None of the five comparisons showed any difference when assessing death from all causes, serious adverse events (i.e. major complications), respiratory support, circulatory support, nephrotoxicity (toxicity in the kidneys), neurological developmental impairment (disabilities in the functioning of the brain that affect a child's behaviour, memory, or ability to learn), necrotising enterocolitis (tissues in the gut become inflamed and start to die), or ototoxicity (toxic to the ear). Current evidence cannot confirm or reject one antibiotic regimen being superior to another.

Quality of the evidence

The evidence behind our conclusions is very-low quality. The five trials had high risk of bias (i.e. the trials were conducted in a way that may have skewed results to the positive side). In addition, the five trials included few participants, making the results of this review imprecise.

Authors' conclusions: 

Current evidence is insufficient to support any antibiotic regimen being superior to another. Large RCTs assessing different antibiotic regimens in early-onset neonatal sepsis with low risk of bias are warranted.

Read the full abstract...
Background: 

Neonatal sepsis is a major cause of morbidity and mortality. It is the third leading cause of neonatal mortality globally constituting 13% of overall neonatal mortality. Despite the high burden of neonatal sepsis, high-quality evidence in diagnosis and treatment is scarce. Possibly due to the diagnostic challenges of sepsis and the relative immunosuppression of the newborn, many neonates receive antibiotics for suspected sepsis. Antibiotics have become the most used therapeutics in neonatal intensive care units. The last Cochrane Review was updated in 2004. Given the clinical importance, an updated systematic review assessing the effects of different antibiotic regimens for early-onset neonatal sepsis is needed.

Objectives: 

To assess the beneficial and harmful effects of different antibiotic regimens for early-onset neonatal sepsis.

Search strategy: 

We searched the following electronic databases: CENTRAL (2020, Issue 8); Ovid MEDLINE; Embase Ovid; CINAHL; LILACS; Science Citation Index EXPANDED and Conference Proceedings Citation Index – Science on 12 March 2021. We searched clinical trials databases and the reference lists of retrieved articles for randomised controlled trials (RCTs) and quasi-RCTs.

Selection criteria: 

We included RCTs comparing different antibiotic regimens for early-onset neonatal sepsis. We included participants from birth to 72 hours of life at randomisation.

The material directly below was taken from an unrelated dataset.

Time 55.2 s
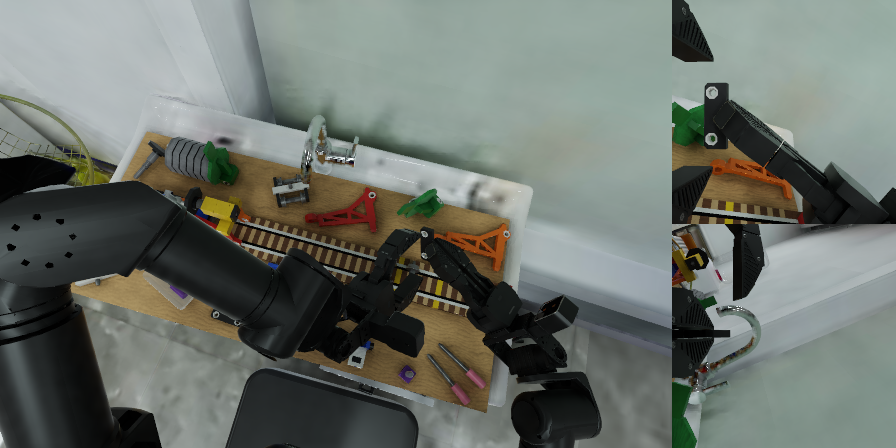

Data collection and analysis: 

Three review authors independently assessed studies for inclusion, extracted data, and assessed risk of bias. We used the GRADE approach to assess the certainty of evidence. Our primary outcome was all-cause mortality, and our secondary outcomes were: serious adverse events, respiratory support, circulatory support, nephrotoxicity, neurological developmental impairment, necrotising enterocolitis, and ototoxicity. Our primary time point of interest was at maximum follow-up.

Main results: 

We included five RCTs (865 participants). All trials were at high risk of bias. The certainty of the evidence according to GRADE was very low. The included trials assessed five different comparisons of antibiotics.

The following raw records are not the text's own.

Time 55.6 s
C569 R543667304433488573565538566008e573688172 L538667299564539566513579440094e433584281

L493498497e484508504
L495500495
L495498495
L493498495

We did not conduct any meta-analyses due to lack of relevant data.

Of the five included trials one trial compared ampicillin plus gentamicin with benzylpenicillin plus gentamicin; one trial compared piperacillin plus tazobactam with amikacin; one trial compared ticarcillin plus clavulanic acid with piperacillin plus gentamicin; one trial compared piperacillin with ampicillin plus amikacin; and one trial compared ceftazidime with benzylpenicillin plus gentamicin.

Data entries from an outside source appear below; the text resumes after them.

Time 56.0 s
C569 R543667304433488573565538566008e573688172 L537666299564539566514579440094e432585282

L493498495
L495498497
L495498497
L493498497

None of the five comparisons found any evidence of a difference when assessing all-cause mortality, serious adverse events, circulatory support, nephrotoxicity, neurological developmental impairment, or necrotising enterocolitis; however, none of the trials were near an information size that could contribute significantly to the evidence of the comparative benefits and risks of any particular antibiotic regimen.

None of the trials assessed respiratory support or ototoxicity.

The benefits and harms of different antibiotic regimens remain unclear due to the lack of well-powered trials and the high risk of systematic errors.